Leaders are always looking for ways to make their data science team better; however, they rarely go to the extent of defining exactly what better means.

At least every minute there’s a new piece of advice for how to improve your team, coming from an endless supply of team-building gurus (including yours truly). For instance, I frequently write about the benefits of pair programming — I never miss an opportunity to debunk the myth that it’s only half as efficient. But how do you know the actual difference in efficiency if you don’t measure it?

There are two critical success factors that should always be measured and monitored on your data science team: effectiveness and efficiency. In this column, I’ll offer advice on how to measure efficiency.

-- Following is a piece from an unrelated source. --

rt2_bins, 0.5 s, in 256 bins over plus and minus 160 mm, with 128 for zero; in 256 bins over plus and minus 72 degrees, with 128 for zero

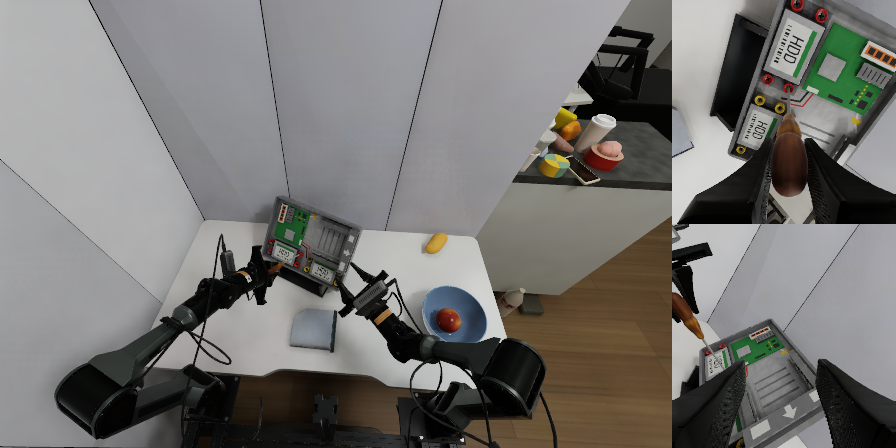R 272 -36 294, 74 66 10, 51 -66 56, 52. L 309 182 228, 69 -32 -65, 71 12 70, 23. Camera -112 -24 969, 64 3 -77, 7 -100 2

Focus on the features developed

Efficiency is the rate at which your data science team can produce solutions. Efficiency works hand-in-hand with effectiveness, which speaks to the quality of the solution from the end users’ perspective. The ideal state is for your data science team to produce highly effective solutions with a high degree of efficiency. Higher efficiency translates to quicker problem solving and more flexibility as you navigate through your strategic challenges. However, you can’t manage what you can’t measure, and you can’t measure the undefined.

The trickiest part of measuring efficiency is figuring out your unit of measurement. I suggest you use a feature-based approach and develop an explicit definition of a feature. This concept was inspired by my work with Feature-Driven Development (FDD), an agile software development methodology that breaks a solution into many small features. I like feature-based measurement systems because they inherently reflect the end users’ interests. A feature is something an end user will use, so it’s a good basis for gauging how quickly something should be produced. Compare this with lines of code, which means nothing to an end user.

A feature then, is something an end user can actually benefit from, though we must be more specific in defining its scope and scale. A collection of features is just another large feature and when you put all the features together, you have your entire solution. So how large or small should a feature be? I suggest you go as small as possible. I call this fine-grained discrimination. I challenge you to decompose your scope into as many tiny feature particles as possible. Not only will this increase the resolution of your measurement, but it will also help standardize the time it takes to develop a feature. Development of a new analytic engine could take weeks or it could take years, while coding the input layer of a neural network should take between one to four hours.

The science of measuring features

It’s important for you and your team to develop a sense for how big a feature should be. The ideal timeframe to build any feature should be about two hours — that way, any data scientist should be able to build about four features a day. And any feature can be built with one two-hour coding session. If you achieve feature decomposition to this level, you can gauge progress on a daily basis, which is a best practice that I strongly recommend. And if you prioritize feature development properly, you’ll at least get one or two of the most important features out of every data scientist, every single day. That’s not bad in my book.

Once you develop your definition of a feature, the rest is easy — just track how many features your data science team are putting out in a day, a week, a month, and a quarter. And even though the development of a feature is a binary activity (i.e., either it’s developed or it’s not), because the discrimination is fine-grained, you can treat this measurement like a continuous variable. This will give you better options for measurement analysis and control, thereby increasing the quality of your measurement.

For example, instead of just experimenting with a concept like pair programming, run a controlled study. You would start by baselining your team’s performance against the number of features developed per week. A team of six data scientists might average 120 features per week, with a standard deviation of 10 features. That means, in any given week, there’s a 95% chance you’ll get between 100 and 140 features developed. Now, introduce pair programming and see what happens. After six months, you’ll have 26 weeks of data. Many people would assume that your efficiency will be halved to 60 features per week, but based on my experience, I can assure you that won’t happen. My guess is that your efficiency will only drop slightly to around 105, but your spread will tighten up to about 5 features and your effectiveness (measured separately) will skyrocket. That’s just me though — it’s best to find out for yourself. Now you know how.


Once you’ve figured out how to produce effective solutions, it’s time to drive efficiency. Overcoming the challenge of measuring efficiency is a worthwhile pursuit, and I’ve just given you my best pointers for pulling this off.

Work hard with your data science team to develop a set of features that are microscopic and consistent in development time. Then put a simple data collection and control plan in place, and you’re on the road to fast and furious. Slow and steady may win the race, but fast and steady wins the game.